An admirable in-depth article. Just a stupid question (I'm so slow-witted) : I still don't catch the link between the rmem_default/rmem_max sysctl parameters (socket receive buffer default/max length) and the buffer allocated by dev_alloc_skb(). Socket receive buffer vs buffer of skb : are we talking about he same memory area, or are they different things (involving necessarily a copy from the one to the other, sooner or later) ?
Thanks for anyone who would make it clear to me,
Telenn
Missing pictures
The links to figures do not work (File not found error). I guess time does matter (1996 article!). To anyone reading this article, please provide us some links for the pictures (or link to some other up to date articles).
Thank you,
Ovy
Fixed
Should be working now.
Mitch Frazier is an Associate Editor for Linux Journal.
thnx
thanx for the great article..
at each layer the data and tail pointers change right??

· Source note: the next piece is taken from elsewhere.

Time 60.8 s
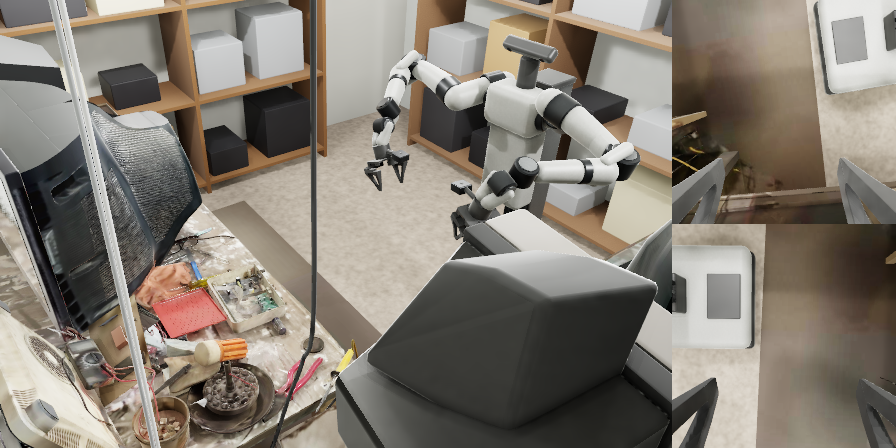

so if i need to acces the L7 data,consider UDP can i take the from pre routing hook can i take data+udphdr->length..??
Help Required....
Hi Alan Cox,
Thanx for the article.
Iam Ram.Iam new to device driver development.
some how i manged to write a network driver.
still i need some help.But I want to access the driver functions directly from user program written in c.
i.e. I want to access the open,close,hard_start_xmit(),ioctl functions directly without using the socket api(socket,bind,connect etc). I want my own function api.
is it possible to do it.
Thanx in adavance,
good article
thanks for this article. It explains most of the things. But still I feel that some more thing related to Bottom Half/Top half processing should be added. and also things are not clear about the logic of freeing/owning skbuffers.
Ajay